How Much Does the Human Brain Weigh in Pounds?

The adult human brain weighs between 1,300 and 1,400 grams, or roughly 3 pounds. That makes it about 2% of your total body weight, yet it consumes around 20% of your body’s energy. Those three pounds pack an extraordinary amount of structure, and the brain reaches that full weight through a surprisingly fast growth timeline.

Brain Weight From Birth to Adulthood

A newborn’s brain weighs about 350 to 400 grams, roughly a quarter of its eventual adult size. Growth in the first year is dramatic: by a baby’s first birthday, the brain has already reached 1,000 grams, more than doubling in twelve months. By age 2, the brain has hit 80% of its adult size.

Growth continues more gradually through childhood and adolescence. The brain reaches its full adult weight of approximately 1,400 grams by age 18. Most of this later growth involves the strengthening and pruning of connections between neurons rather than the addition of new brain tissue. After early adulthood, brain weight holds relatively steady for decades before declining slightly with aging.

Why Brain Weight Varies Between People

Not everyone’s brain weighs the same, and the 1,300 to 1,400 gram range is an average. Several factors influence where a person falls on that spectrum.

Body size is the most consistent predictor. Taller people tend to have heavier brains. Research published in Acta Medica Lituanica found a moderate correlation between a person’s height and their brain weight. Because men are on average taller than women, male brains tend to weigh somewhat more, but this difference tracks with overall body size rather than reflecting any functional difference.

Genetics, nutrition during development, and overall health also contribute to variation. These factors interact in complex ways, and there’s no single number that qualifies as “normal.” A brain weighing 1,250 grams and one weighing 1,450 grams are both perfectly healthy.

Does a Bigger Brain Mean Greater Intelligence?

This is one of the most common follow-up questions, and the answer is more nuanced than you might expect. When you compare unrelated people, brain size and scores on cognitive tests do show a moderate positive correlation of about 0.4, meaning larger brains are loosely associated with higher scores at the population level.

But that correlation is misleading. A study in the Proceedings of the National Academy of Sciences compared siblings raised in the same household and found that the sibling with the larger brain showed essentially no cognitive advantage over the sibling with the smaller brain. The within-family correlations ranged from negative 0.07 to 0.01, effectively zero. This suggests the population-level pattern is driven largely by shared environmental and genetic factors (like nutrition, socioeconomic background, and general health) that influence both brain size and cognitive development independently. The direct causal link between brain volume and intelligence appears to be minimal in modern populations.

In short, you cannot infer anything about a person’s intelligence from the weight of their brain.

Where the Weight Is Concentrated

The brain isn’t a uniform mass.

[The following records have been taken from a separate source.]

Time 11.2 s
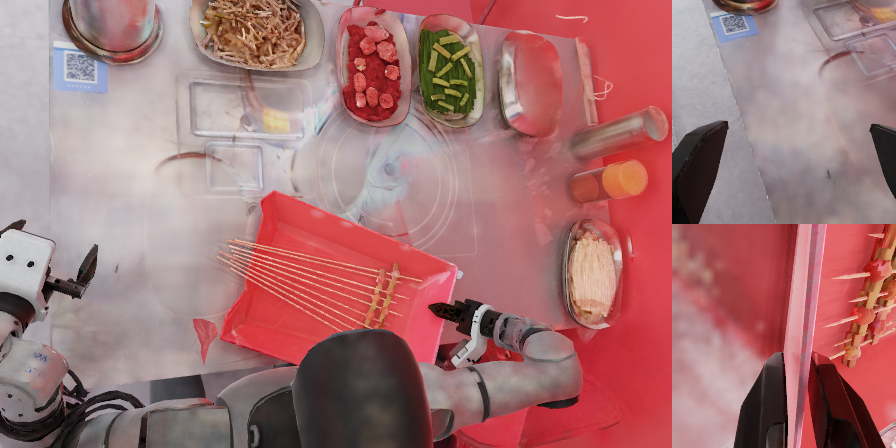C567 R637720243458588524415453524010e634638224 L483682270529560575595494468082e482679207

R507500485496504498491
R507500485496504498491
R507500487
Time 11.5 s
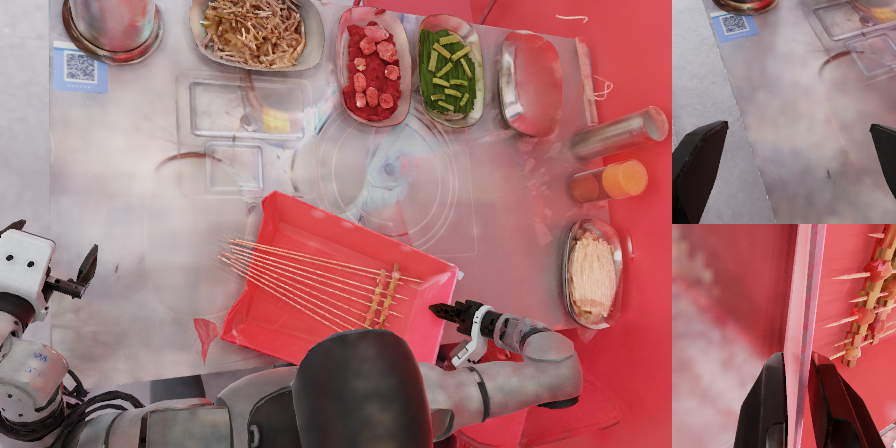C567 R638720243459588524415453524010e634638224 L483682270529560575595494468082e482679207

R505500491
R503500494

The cerebrum, the wrinkled outer portion divided into two hemispheres, makes up the vast majority of total brain weight. It handles everything from language and decision-making to processing what you see, hear, and feel.

The cerebellum, tucked beneath the cerebrum at the back of the skull, accounts for about 10% of the brain’s volume. Despite its small size, it contains more than half of all the neurons in the entire brain, densely packed into tightly folded tissue. It coordinates movement, balance, and motor learning. The brainstem, which connects the brain to the spinal cord, is the smallest major region by weight and controls automatic functions like breathing, heart rate, and sleep cycles.

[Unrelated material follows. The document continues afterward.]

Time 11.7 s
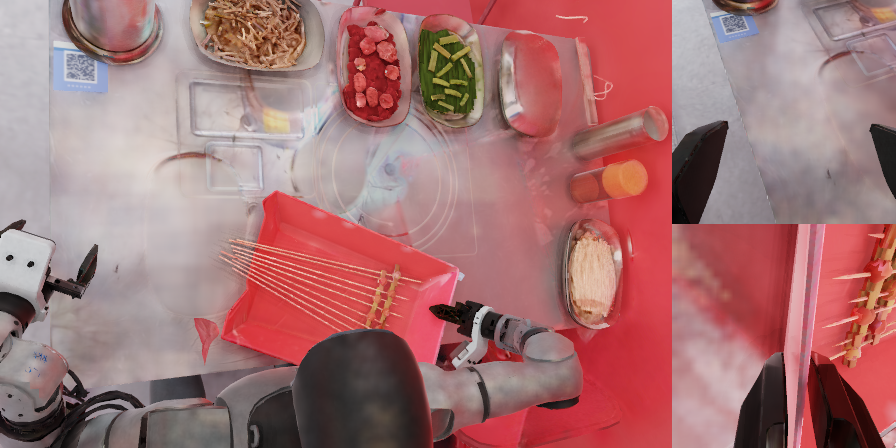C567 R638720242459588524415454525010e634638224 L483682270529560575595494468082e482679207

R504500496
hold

How Human Brains Compare to Other Animals

At 1,300 to 1,400 grams, the human brain is far from the largest in the animal kingdom. A sperm whale’s brain weighs about 7,800 grams, nearly six times heavier. Elephant brains come in around 4,783 grams. Killer whales sit at roughly 5,620 grams, and humpback whales at about 4,675 grams.

Raw brain weight, however, doesn’t tell you much on its own. What matters more is the ratio of brain size to body size and how the brain is organized. Humans have an unusually large cerebral cortex relative to body mass, with a particularly expanded prefrontal region involved in planning, abstract thinking, and social behavior. A sperm whale’s brain is enormous in absolute terms, but its body can weigh over 40,000 kilograms. The human brain, at 2% of body weight, represents a far larger proportion. That ratio, combined with the density and organization of our neural connections, is what sets human cognition apart.